Usage¶

This guide covers the server setup, and usage of FastMLX, including making API calls and managing models.

1. Installation¶

Follow the installation guide to install FastMLX.

2. Running the server¶

Start the FastMLX server with the following command:

fastmlx

or

Using uvicorn directly:

uvicorn fastmlx:app --reload --workers 0

[!WARNING] The --reload flag should not be used in production. It is only intended for development purposes.

Running with Multiple Workers (Parallel Processing)¶

For improved performance and parallel processing capabilities, you can specify either the absolute number of worker processes or the fraction of CPU cores to use.

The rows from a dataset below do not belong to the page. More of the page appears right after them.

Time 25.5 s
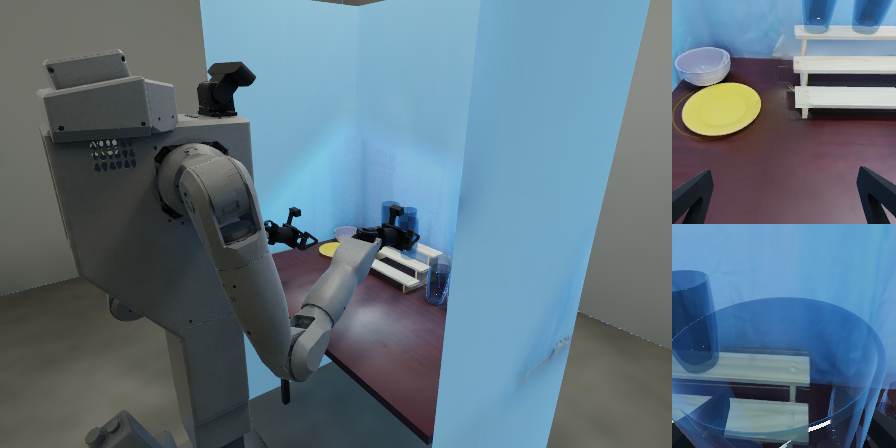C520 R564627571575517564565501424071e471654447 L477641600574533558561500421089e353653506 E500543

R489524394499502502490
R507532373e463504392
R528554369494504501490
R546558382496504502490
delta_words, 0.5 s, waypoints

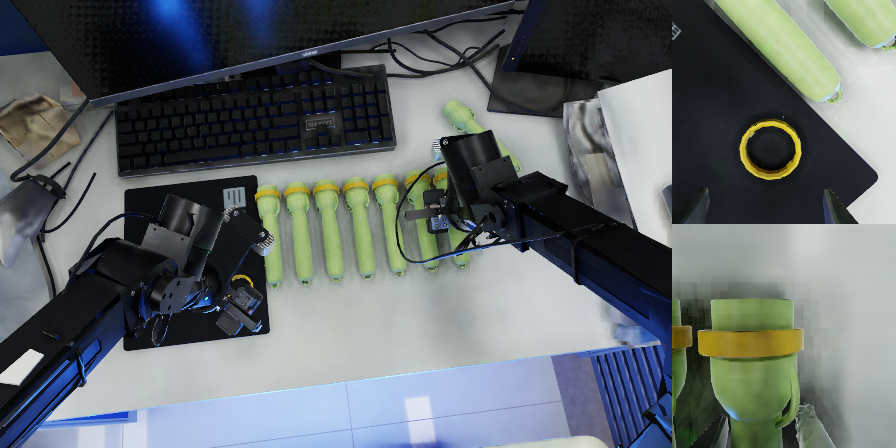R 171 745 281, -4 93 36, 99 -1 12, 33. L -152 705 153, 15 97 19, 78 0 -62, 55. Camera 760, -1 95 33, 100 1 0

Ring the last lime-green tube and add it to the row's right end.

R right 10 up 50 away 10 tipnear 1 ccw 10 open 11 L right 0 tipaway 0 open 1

You can set the number of workers in three ways (listed in order of precedence):

Command-line argument:

fastmlx --workers 4

or

uvicorn fastmlx:app --workers 4

Environment variable:

export FASTMLX_NUM_WORKERS=4
fastmlx

Default value (2 workers)

To use all available CPU cores, set the value to 1.0:

fastmlx --workers 1.0

[!NOTE] - The --reload flag is not compatible with multiple workers. - The number of workers should typically not exceed the number of CPU cores available on your machine for optimal performance.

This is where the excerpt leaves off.